In Section V-B, we compared the sensitivity of the multi-modal CMTF decomposition in MEG and fMRI with single-modality data-driven decomposition methods. We showed that the multimodal CMTF model can improve the sensitivity of group-level analyses versus that of single-modality decomposition data models. The results demonstrated better performance of the CMTF in terms of Cohen’s $d$ ES and lower p-values in both MEG and fMRI modalities. Compared with single-modality decomposition models, we observed that CMTF provided 1.5–2 times higher ES (see Fig. 4) and lower p-values (see Table S.VI–S.VII). The second best-performing method was ERBM, which showed better sensitivity than the DL method. An explanation is that the ERBM algorithm employs the flexible density-matching probability model, which automatically adjusts to the underlying data distribution.

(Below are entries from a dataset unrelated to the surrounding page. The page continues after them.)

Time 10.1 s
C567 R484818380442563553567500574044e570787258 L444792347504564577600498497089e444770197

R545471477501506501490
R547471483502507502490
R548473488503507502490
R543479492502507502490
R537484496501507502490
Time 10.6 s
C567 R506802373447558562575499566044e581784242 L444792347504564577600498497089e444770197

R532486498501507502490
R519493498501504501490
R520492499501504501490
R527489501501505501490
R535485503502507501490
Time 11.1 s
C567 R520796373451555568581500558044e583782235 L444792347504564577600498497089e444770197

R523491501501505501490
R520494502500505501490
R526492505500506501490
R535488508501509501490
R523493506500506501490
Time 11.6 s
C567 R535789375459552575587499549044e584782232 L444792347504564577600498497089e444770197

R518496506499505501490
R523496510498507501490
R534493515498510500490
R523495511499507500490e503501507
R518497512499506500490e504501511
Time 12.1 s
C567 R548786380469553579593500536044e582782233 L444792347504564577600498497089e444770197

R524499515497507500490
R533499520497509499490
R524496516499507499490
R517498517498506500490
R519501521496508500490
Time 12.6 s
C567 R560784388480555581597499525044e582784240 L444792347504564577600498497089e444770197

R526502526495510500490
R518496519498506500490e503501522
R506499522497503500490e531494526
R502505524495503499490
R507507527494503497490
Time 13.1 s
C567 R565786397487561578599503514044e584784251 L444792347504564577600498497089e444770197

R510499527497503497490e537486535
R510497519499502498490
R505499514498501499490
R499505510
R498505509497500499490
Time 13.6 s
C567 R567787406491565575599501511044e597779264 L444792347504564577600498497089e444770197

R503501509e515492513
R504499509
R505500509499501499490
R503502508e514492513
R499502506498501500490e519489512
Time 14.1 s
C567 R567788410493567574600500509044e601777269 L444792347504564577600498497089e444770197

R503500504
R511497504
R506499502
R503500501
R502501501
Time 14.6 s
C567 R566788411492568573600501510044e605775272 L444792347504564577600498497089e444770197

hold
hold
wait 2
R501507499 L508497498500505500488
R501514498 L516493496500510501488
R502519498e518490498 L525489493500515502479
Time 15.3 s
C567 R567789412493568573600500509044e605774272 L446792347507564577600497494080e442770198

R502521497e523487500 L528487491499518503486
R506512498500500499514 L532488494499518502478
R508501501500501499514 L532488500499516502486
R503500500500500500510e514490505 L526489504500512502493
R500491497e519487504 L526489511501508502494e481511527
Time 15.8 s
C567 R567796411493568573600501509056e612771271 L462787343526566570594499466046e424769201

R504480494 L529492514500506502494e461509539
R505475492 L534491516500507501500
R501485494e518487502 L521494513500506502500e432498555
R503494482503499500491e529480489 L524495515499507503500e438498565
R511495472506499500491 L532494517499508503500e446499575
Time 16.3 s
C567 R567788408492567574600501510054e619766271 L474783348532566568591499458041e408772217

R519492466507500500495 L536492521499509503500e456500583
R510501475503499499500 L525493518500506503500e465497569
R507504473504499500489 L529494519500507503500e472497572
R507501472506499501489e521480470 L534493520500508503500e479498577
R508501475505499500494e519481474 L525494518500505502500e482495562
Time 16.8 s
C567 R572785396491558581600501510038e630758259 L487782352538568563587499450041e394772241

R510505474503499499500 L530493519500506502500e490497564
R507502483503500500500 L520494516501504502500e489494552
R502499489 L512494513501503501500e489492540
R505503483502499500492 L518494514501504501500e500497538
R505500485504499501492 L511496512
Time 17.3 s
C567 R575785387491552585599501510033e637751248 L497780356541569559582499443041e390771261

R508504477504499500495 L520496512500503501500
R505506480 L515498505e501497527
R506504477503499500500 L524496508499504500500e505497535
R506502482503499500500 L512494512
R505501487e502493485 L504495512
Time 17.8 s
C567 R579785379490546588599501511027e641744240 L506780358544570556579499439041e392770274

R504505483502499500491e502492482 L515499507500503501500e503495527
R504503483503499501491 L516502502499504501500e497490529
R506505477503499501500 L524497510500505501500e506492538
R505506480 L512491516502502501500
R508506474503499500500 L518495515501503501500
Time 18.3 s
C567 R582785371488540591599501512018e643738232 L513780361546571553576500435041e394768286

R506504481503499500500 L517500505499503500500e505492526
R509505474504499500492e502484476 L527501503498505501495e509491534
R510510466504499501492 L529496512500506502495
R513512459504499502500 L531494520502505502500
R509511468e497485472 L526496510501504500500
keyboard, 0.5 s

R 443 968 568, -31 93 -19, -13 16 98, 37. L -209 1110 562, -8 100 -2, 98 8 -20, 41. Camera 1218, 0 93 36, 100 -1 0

C. Limitations and Future Work

There were some study limitations that should be considered. We have used the CMTF data model, which assumes that all modalities share the same number of factors. However, because of different nature of fused data, the number of components could vary across modalities. To address this limitation, our future work may include using the advanced CMTF model [12] that allows shared/unshared factors to quantify the contribution from each modality [12]. Future promising directions also include multitask pattern learning via the representation of the multisensory task as a CTTD data model [13]. A multitask CTTD data model could further improve the uniqueness of the joint decomposition and enable the direct evaluation of the non-additive multisensory effects.

VII. Conclusion

We demonstrated that the CMTF model can be used for learning spatiotemporal brain dynamics with high temporal resolution via data fusion of hemodynamic and electrophysiological measurements. We described a multimodal data fusion framework that allows robust identification of task-related activation patterns and improves the spatiotemporal characterization of brain processes. In this paper, we demonstrated the value of merging MEG and fMRI modalities to exploit their functional resolutions. We used the proposed approach to show that the sensitivity obtained was higher using the multimodal tensor/matrix data model in group-level analyses relative to the traditional single-modality data-driven models by leveraging complementary information across MEG and fMRI modalities. To summarize, joint tensor/matrix decomposition using the CMTF model is a promising exploratory tool for multimodal neuroimaging data. This method allowed us to study the spatiotemporal dynamics of brain function and its relation to behavioral and cognitive performance. The method enables the use of complementary information from both MEG and fMRI modalities for determining the facets of sensory processing and for characterizing the typical spatiotemporal patterns in the developing brain.